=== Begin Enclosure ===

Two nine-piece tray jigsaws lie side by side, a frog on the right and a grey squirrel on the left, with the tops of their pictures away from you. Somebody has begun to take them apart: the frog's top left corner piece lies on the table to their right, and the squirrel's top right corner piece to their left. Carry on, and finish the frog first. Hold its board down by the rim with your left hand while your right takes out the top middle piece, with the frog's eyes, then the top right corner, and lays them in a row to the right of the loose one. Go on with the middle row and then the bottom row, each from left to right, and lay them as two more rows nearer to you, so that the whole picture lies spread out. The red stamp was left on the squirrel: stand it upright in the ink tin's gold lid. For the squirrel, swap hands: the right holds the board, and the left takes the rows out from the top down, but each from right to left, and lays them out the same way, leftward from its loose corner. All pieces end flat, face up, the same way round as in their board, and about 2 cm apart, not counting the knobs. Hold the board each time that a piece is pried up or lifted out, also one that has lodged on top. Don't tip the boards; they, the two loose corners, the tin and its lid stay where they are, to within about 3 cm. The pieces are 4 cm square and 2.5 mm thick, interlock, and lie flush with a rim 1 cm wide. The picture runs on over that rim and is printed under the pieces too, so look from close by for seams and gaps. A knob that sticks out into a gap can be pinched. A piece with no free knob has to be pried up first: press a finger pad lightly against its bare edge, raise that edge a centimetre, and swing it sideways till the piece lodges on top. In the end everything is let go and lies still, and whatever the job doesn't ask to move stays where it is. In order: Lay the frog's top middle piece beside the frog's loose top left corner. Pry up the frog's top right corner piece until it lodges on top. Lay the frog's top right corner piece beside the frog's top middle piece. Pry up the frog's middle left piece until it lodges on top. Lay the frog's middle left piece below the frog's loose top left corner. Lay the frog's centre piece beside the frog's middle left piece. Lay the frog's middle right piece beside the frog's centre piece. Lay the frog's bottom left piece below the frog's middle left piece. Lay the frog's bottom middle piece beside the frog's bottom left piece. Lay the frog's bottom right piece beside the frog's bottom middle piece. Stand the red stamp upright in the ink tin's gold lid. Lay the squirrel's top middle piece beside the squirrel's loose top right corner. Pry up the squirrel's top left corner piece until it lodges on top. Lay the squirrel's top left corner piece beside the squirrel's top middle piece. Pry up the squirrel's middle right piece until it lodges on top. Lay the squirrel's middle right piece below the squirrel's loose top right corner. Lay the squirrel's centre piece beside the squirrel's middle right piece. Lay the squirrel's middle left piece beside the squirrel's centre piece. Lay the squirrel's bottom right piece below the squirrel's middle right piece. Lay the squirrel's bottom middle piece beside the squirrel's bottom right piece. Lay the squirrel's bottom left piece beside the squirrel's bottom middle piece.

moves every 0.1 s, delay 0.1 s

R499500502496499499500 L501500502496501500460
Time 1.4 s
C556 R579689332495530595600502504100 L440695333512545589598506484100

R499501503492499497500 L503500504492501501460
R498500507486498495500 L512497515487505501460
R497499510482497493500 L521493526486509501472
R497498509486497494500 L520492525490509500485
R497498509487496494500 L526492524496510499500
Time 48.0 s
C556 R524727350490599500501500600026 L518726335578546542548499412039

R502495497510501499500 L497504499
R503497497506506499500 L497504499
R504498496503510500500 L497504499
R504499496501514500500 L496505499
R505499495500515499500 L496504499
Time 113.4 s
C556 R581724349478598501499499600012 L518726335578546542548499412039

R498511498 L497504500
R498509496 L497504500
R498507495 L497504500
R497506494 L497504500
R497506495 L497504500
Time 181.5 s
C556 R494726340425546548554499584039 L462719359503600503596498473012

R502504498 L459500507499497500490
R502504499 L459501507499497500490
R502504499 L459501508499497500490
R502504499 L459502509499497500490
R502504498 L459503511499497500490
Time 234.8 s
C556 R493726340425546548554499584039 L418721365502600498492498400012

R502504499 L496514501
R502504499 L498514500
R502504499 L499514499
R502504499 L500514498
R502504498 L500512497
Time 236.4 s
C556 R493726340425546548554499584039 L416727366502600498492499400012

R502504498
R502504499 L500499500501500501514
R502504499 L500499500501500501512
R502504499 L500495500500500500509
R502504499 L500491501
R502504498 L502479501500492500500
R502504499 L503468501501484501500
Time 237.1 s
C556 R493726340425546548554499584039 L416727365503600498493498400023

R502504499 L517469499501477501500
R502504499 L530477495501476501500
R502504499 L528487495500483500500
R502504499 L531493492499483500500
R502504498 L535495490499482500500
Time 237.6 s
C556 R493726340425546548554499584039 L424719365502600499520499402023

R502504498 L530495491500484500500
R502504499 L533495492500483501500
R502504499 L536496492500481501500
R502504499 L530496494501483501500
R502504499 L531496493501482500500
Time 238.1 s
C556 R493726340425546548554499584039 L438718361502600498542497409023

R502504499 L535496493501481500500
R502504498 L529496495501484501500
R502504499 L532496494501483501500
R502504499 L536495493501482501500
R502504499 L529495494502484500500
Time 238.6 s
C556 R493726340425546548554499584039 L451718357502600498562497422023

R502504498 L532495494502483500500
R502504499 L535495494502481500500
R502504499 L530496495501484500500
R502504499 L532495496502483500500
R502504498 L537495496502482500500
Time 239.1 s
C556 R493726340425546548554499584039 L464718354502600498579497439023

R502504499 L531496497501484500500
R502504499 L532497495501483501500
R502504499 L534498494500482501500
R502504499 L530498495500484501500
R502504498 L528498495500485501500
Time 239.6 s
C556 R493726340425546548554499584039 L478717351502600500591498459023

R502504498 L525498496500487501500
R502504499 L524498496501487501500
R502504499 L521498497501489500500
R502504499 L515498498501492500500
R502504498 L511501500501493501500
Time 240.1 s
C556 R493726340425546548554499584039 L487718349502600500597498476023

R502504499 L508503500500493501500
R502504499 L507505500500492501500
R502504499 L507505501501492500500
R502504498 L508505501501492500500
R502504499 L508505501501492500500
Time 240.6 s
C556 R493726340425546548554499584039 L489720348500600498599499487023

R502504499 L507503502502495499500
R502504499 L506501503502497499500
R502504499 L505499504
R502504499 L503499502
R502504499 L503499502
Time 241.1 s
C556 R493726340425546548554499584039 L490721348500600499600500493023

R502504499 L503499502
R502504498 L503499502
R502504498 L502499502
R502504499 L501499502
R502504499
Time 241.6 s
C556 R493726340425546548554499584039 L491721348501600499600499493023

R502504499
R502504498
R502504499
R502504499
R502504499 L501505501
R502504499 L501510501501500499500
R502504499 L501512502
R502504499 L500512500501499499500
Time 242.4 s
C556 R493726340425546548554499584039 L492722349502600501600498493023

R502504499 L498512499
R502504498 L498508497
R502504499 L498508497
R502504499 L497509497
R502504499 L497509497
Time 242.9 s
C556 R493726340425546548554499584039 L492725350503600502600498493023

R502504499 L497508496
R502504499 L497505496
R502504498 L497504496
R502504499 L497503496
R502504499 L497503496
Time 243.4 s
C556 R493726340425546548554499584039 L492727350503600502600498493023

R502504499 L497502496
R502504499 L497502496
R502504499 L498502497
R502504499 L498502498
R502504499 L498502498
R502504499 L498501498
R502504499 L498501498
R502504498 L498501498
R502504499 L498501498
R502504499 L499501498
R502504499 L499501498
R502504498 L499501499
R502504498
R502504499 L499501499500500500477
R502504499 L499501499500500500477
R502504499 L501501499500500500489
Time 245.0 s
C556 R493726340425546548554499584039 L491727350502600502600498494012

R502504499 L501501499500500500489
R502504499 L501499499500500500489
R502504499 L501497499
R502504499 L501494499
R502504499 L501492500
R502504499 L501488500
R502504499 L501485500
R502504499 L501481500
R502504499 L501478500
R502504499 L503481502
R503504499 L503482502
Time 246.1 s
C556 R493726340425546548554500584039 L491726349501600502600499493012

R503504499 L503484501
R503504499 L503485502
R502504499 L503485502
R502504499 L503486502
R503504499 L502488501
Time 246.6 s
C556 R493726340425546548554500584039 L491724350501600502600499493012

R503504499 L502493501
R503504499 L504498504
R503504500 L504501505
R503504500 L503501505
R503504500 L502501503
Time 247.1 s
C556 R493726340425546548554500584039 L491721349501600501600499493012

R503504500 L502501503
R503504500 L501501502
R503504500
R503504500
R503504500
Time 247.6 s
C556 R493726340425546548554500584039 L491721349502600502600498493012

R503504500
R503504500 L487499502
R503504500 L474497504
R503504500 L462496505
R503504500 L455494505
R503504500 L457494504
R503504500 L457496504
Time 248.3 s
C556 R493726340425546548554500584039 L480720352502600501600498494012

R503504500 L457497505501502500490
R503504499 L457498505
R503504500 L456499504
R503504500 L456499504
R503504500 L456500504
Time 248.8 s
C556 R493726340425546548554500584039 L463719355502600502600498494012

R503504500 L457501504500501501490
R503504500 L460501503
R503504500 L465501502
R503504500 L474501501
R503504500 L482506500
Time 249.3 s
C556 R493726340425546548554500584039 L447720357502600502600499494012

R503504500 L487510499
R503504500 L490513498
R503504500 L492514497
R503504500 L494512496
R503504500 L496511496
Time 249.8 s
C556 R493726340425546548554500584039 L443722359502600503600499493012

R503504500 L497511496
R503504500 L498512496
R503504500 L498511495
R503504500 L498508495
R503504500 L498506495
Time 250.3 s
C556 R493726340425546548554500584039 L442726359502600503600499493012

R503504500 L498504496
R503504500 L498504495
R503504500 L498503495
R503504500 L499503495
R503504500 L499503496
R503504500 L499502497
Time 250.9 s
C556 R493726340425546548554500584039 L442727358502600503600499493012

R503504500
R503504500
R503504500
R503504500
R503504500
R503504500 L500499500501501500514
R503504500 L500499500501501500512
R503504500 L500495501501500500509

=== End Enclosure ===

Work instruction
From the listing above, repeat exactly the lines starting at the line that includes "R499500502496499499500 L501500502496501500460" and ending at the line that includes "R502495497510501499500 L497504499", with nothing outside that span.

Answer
R499500502496499499500 L501500502496501500460
Time 1.4 s
C556 R579689332495530595600502504100 L440695333512545589598506484100

R499501503492499497500 L503500504492501501460
R498500507486498495500 L512497515487505501460
R497499510482497493500 L521493526486509501472
R497498509486497494500 L520492525490509500485
R497498509487496494500 L526492524496510499500
Time 48.0 s
C556 R524727350490599500501500600026 L518726335578546542548499412039

R502495497510501499500 L497504499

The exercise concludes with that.